At least you wrote it by yourself? Copy-paste from GPT-4 removes the whole thinking process and need for basic skills. It is extremely difficult to prove that someone just copied the text without doing any own work. If it is difficult to detect and punish, then certainly almost everyone will do that, if they get an advantage.

What is the future of proving that I know something myself?



>What is the future of proving that I know something myself?

What is the point of knowing something yourself?

This is just a reheated version of the argument against literacy by Socrates:

>You have not discovered a potion for remembering, but for reminding; you provide your students with the appearance of wisdom, not with its reality.
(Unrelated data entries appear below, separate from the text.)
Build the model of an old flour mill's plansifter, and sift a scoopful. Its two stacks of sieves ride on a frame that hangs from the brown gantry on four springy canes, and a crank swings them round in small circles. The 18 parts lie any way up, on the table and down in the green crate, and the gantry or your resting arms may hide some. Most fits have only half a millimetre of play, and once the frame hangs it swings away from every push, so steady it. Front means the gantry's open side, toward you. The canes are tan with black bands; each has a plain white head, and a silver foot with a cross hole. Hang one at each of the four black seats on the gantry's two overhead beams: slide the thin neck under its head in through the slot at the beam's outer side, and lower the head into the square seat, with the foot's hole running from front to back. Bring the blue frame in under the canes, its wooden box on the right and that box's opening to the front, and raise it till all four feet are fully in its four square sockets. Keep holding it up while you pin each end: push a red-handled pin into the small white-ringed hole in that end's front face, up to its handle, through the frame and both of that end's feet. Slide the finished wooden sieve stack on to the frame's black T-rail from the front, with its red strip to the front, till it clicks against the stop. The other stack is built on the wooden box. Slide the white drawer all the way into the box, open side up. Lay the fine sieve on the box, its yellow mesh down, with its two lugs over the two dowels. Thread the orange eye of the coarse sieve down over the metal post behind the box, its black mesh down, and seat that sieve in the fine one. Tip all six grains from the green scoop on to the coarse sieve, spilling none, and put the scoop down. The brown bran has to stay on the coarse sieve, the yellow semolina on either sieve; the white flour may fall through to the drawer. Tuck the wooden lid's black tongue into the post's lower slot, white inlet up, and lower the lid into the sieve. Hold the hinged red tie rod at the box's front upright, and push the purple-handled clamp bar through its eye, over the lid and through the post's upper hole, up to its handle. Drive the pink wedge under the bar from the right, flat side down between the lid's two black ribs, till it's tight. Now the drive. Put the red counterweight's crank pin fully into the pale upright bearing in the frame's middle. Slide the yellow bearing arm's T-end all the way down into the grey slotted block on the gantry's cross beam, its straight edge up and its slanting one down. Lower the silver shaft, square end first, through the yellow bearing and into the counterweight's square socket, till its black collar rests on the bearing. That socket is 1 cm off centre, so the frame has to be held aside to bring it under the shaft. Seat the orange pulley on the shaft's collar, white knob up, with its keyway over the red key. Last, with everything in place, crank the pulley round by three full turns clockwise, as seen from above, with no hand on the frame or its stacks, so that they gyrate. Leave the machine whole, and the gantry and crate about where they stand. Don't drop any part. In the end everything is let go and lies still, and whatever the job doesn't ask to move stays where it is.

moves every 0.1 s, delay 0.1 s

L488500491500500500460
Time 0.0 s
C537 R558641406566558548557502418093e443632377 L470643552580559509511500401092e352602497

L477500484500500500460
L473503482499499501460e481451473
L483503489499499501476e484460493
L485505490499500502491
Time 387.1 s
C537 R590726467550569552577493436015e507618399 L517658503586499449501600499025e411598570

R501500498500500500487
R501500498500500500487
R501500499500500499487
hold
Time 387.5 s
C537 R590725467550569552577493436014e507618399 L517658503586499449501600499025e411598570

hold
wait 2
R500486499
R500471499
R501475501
Your invention will enable them to hear many things without being properly taught, and they will imagine that they have come to know much while for the most part they will know nothing.


You ask a very interesting question, that to me speaks to the future of education gets to the bottom of education entirely.

Right now, education focuses on getting people through the system so they can attain a credential. It teaches us, primarily, how to get one over on the system, how to look for loopholes and shortcuts. It creates a culture of corruption, of looking for approval from institutions in order to move up in life.

What does a world where anyone can learn anything they like for free very easily look like? Well undoubtedly it looks like a place where a lot of people don't learn much, because they have no interest in learning. But it also looks like a place where people who are interested in learning can and do learn endlessly if they like, the opportunity for anyone to get educated to a degree reserved for elites that most of us could only dream of even two decades ago is upon us. Writing the paper won't be about proving you wrote the paper to some authority figure, because it's no longer proof that you wrote it. Writing the paper will become about helping yourself understand something you want to understand.

So to your question, what is the future of proving that I know something, the future is you can't prove you know something, there's nobody to prove it to and you know things because you want to know things, because you recognize the value on knowing them beyond "this piece of paper qualifies me for a job." The future is the truth that we have been pretending isn't true for a century: that no matter what you try to do, those that want to learn will learn and those that don't won't, and their lives will be what they are on their own merit and of their own volition.

If you want to call yourself educated, the only person you need to be proving that to is yourself. We have entered a world of information post scarcity, which necessarily comes with post scarcity of noise, distraction and disinformation. The competition to understand things and the benefit that comes with understanding things will get stiffer, but access to that competition will become egalitarian. There will be a great divide among people: those that follow the noise of the day and those that continue to learn freely of their own volition.


>Right now, education focuses on getting people through the system so they can attain a credential. It teaches us, primarily, how to get one over on the system, how to look for loopholes and shortcuts. It creates a culture of corruption, of looking for approval from institutions in order to move up in life.

That feels like a very uni-dimensional view


Institutional education is very one dimensional, there's only one direction, up.